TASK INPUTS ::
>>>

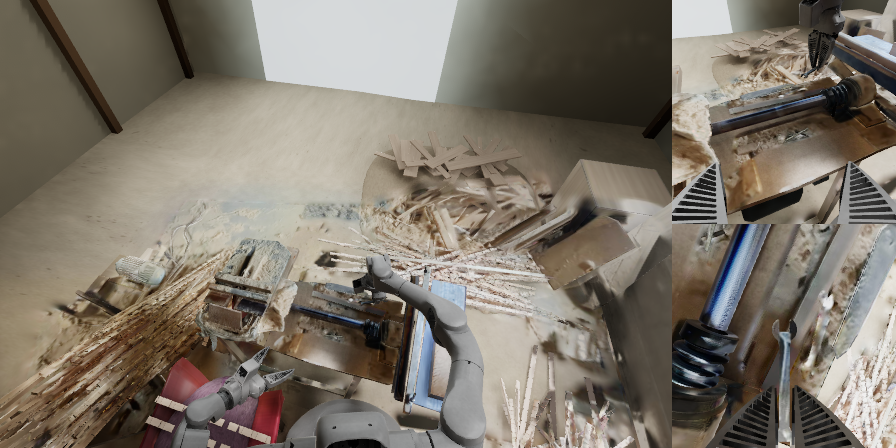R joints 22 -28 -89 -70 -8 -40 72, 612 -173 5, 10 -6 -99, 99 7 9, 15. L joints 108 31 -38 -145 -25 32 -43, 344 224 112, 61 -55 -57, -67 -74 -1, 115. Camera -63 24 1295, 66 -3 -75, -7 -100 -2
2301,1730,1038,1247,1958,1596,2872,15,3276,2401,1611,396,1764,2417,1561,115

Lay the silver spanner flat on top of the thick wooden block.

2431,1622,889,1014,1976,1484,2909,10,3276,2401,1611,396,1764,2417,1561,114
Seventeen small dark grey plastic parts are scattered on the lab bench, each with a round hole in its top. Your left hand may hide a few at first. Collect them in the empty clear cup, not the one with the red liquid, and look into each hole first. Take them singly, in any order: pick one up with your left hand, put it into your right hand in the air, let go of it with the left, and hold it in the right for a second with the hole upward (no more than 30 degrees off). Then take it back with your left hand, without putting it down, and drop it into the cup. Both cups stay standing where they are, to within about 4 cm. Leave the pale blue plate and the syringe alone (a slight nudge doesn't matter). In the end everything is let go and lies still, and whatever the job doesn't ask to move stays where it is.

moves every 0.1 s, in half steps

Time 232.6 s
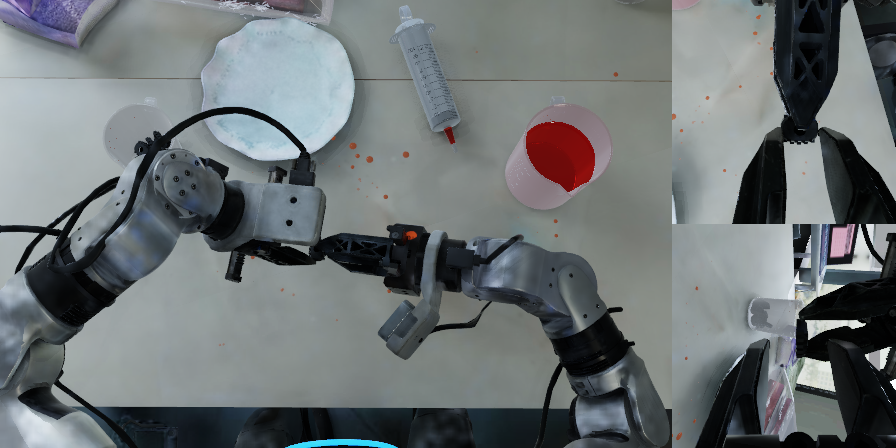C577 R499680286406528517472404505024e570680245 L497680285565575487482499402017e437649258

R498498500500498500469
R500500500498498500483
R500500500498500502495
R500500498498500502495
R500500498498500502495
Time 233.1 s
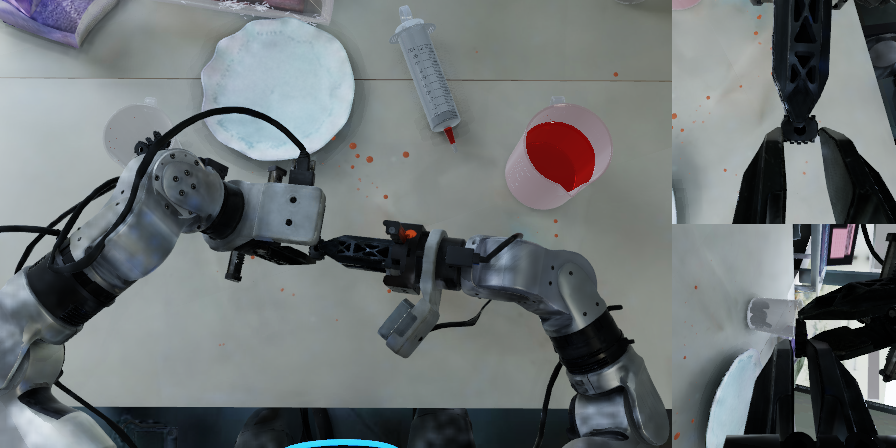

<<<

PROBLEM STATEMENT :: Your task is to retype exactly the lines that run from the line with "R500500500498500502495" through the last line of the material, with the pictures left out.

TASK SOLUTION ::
R500500500498500502495
R500500498498500502495
R500500498498500502495
Time 233.1 s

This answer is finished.